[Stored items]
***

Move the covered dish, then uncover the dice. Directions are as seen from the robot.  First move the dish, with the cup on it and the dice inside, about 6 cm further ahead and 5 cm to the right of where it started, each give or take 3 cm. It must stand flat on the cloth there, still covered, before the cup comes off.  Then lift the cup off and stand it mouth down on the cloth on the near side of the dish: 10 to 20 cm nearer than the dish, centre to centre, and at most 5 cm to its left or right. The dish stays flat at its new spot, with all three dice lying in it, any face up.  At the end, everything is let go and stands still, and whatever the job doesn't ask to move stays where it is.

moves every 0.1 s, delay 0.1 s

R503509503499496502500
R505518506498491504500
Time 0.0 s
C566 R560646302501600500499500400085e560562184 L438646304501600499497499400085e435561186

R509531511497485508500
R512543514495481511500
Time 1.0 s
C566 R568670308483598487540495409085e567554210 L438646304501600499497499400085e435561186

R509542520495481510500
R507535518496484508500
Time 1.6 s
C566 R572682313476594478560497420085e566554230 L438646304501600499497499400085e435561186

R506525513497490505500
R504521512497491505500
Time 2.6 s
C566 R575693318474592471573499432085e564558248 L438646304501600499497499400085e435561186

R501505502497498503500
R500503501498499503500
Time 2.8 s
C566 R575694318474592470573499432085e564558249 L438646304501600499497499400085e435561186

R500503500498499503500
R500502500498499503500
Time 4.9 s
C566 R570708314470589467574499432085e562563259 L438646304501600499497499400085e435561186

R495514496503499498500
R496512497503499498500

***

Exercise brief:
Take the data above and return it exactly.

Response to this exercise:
Move the covered dish, then uncover the dice. Directions are as seen from the robot.  First move the dish, with the cup on it and the dice inside, about 6 cm further ahead and 5 cm to the right of where it started, each give or take 3 cm. It must stand flat on the cloth there, still covered, before the cup comes off.  Then lift the cup off and stand it mouth down on the cloth on the near side of the dish: 10 to 20 cm nearer than the dish, centre to centre, and at most 5 cm to its left or right. The dish stays flat at its new spot, with all three dice lying in it, any face up.  At the end, everything is let go and stands still, and whatever the job doesn't ask to move stays where it is.

moves every 0.1 s, delay 0.1 s

R503509503499496502500
R505518506498491504500
Time 0.0 s
C566 R560646302501600500499500400085e560562184 L438646304501600499497499400085e435561186

R509531511497485508500
R512543514495481511500
Time 1.0 s
C566 R568670308483598487540495409085e567554210 L438646304501600499497499400085e435561186

R509542520495481510500
R507535518496484508500
Time 1.6 s
C566 R572682313476594478560497420085e566554230 L438646304501600499497499400085e435561186

R506525513497490505500
R504521512497491505500
Time 2.6 s
C566 R575693318474592471573499432085e564558248 L438646304501600499497499400085e435561186

R501505502497498503500
R500503501498499503500
Time 2.8 s
C566 R575694318474592470573499432085e564558249 L438646304501600499497499400085e435561186

R500503500498499503500
R500502500498499503500
Time 4.9 s
C566 R570708314470589467574499432085e562563259 L438646304501600499497499400085e435561186

R495514496503499498500
R496512497503499498500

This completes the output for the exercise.